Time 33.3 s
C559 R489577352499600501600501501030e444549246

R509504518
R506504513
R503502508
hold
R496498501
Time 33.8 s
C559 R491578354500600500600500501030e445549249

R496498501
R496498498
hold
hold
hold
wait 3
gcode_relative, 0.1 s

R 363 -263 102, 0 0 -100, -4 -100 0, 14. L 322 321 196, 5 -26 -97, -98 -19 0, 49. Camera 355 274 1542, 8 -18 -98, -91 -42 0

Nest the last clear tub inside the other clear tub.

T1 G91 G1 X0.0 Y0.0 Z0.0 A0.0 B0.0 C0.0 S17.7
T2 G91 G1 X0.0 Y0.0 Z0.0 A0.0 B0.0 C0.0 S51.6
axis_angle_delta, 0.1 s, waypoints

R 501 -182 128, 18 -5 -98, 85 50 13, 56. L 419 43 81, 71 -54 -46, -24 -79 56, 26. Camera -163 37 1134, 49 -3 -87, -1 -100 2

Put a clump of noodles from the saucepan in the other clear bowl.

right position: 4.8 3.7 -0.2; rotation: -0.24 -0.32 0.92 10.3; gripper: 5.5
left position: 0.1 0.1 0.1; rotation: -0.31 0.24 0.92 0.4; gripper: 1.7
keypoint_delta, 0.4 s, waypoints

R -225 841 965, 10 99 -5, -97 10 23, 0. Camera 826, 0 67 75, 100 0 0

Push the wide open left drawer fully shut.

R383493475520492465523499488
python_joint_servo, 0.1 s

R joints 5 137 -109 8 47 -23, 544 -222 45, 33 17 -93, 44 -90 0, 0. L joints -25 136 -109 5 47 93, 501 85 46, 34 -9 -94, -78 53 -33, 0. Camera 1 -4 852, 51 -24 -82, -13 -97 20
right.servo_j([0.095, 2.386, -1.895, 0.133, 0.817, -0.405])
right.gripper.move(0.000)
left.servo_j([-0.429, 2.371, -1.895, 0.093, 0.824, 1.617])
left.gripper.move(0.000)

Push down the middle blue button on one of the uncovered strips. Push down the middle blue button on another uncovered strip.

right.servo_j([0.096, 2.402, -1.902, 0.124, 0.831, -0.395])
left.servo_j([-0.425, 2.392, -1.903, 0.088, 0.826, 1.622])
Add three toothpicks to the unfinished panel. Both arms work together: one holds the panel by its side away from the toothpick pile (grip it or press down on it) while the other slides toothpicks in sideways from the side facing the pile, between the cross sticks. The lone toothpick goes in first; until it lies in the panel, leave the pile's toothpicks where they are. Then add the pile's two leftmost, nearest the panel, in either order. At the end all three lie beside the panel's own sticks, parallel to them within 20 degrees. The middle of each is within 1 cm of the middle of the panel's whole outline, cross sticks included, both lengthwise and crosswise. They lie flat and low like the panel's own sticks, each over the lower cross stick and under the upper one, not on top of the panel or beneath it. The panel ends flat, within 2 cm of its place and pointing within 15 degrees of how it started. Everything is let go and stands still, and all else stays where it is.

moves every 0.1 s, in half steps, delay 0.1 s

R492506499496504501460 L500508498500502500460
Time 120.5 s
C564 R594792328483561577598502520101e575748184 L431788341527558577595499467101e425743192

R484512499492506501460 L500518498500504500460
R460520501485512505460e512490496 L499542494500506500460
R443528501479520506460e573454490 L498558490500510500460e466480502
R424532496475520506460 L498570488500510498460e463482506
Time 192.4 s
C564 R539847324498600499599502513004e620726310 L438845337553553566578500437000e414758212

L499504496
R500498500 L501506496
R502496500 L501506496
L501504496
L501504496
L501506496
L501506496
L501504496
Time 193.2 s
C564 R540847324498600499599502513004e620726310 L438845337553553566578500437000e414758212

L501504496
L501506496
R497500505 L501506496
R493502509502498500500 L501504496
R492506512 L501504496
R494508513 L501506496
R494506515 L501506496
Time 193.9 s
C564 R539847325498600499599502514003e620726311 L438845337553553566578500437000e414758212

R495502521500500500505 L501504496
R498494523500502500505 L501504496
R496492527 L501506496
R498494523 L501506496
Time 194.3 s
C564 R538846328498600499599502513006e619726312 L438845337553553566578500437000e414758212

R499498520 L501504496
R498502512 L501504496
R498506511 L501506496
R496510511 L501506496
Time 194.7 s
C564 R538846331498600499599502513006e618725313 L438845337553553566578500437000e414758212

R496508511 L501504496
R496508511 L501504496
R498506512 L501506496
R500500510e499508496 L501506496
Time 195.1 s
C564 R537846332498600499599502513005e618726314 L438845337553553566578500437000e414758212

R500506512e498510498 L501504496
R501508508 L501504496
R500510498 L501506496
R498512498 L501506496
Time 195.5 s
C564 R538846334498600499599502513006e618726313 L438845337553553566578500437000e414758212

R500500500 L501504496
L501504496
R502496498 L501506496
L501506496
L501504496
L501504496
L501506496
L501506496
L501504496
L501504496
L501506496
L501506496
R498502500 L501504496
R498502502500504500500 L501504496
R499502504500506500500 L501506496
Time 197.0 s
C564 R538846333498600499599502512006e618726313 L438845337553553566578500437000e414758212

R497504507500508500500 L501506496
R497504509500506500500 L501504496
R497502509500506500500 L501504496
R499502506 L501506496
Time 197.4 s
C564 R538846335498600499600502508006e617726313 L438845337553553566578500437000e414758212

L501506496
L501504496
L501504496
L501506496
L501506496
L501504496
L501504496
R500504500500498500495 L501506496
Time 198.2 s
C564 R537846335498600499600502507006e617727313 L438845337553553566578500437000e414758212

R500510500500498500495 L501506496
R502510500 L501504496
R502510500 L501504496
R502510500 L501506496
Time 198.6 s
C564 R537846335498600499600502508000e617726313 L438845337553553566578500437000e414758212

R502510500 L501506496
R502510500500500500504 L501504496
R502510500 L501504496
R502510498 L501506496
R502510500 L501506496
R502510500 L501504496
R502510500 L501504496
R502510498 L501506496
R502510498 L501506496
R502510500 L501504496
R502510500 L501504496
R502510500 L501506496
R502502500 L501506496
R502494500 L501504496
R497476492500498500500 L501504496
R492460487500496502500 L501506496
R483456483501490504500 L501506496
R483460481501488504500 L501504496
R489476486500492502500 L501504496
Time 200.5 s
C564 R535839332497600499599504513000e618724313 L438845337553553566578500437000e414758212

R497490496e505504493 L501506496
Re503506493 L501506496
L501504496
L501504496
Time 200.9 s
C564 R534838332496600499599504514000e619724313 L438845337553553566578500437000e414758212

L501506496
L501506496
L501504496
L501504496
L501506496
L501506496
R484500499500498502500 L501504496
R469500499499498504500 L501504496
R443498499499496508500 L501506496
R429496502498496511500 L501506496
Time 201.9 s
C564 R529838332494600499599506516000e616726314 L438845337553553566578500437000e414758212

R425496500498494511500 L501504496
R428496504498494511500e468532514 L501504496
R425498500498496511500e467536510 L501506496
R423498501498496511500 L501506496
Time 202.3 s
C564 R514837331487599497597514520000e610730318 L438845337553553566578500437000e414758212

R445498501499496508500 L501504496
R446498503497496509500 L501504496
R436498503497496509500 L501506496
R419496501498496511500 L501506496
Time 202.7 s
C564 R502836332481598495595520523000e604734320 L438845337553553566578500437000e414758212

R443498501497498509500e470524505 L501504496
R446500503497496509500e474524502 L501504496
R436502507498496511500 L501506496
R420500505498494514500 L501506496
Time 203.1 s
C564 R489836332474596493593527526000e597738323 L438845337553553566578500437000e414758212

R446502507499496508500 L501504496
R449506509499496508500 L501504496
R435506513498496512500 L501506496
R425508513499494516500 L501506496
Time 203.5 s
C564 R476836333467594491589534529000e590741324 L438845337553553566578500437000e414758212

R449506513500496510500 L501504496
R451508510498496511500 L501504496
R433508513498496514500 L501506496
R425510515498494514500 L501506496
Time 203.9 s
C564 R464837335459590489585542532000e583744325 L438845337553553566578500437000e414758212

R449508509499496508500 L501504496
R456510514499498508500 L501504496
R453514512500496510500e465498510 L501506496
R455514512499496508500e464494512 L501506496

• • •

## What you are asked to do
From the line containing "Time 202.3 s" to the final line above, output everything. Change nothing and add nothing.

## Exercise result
Time 202.3 s
C564 R514837331487599497597514520000e610730318 L438845337553553566578500437000e414758212

R445498501499496508500 L501504496
R446498503497496509500 L501504496
R436498503497496509500 L501506496
R419496501498496511500 L501506496
Time 202.7 s
C564 R502836332481598495595520523000e604734320 L438845337553553566578500437000e414758212

R443498501497498509500e470524505 L501504496
R446500503497496509500e474524502 L501504496
R436502507498496511500 L501506496
R420500505498494514500 L501506496
Time 203.1 s
C564 R489836332474596493593527526000e597738323 L438845337553553566578500437000e414758212

R446502507499496508500 L501504496
R449506509499496508500 L501504496
R435506513498496512500 L501506496
R425508513499494516500 L501506496
Time 203.5 s
C564 R476836333467594491589534529000e590741324 L438845337553553566578500437000e414758212

R449506513500496510500 L501504496
R451508510498496511500 L501504496
R433508513498496514500 L501506496
R425510515498494514500 L501506496
Time 203.9 s
C564 R464837335459590489585542532000e583744325 L438845337553553566578500437000e414758212

R449508509499496508500 L501504496
R456510514499498508500 L501504496
R453514512500496510500e465498510 L501506496
R455514512499496508500e464494512 L501506496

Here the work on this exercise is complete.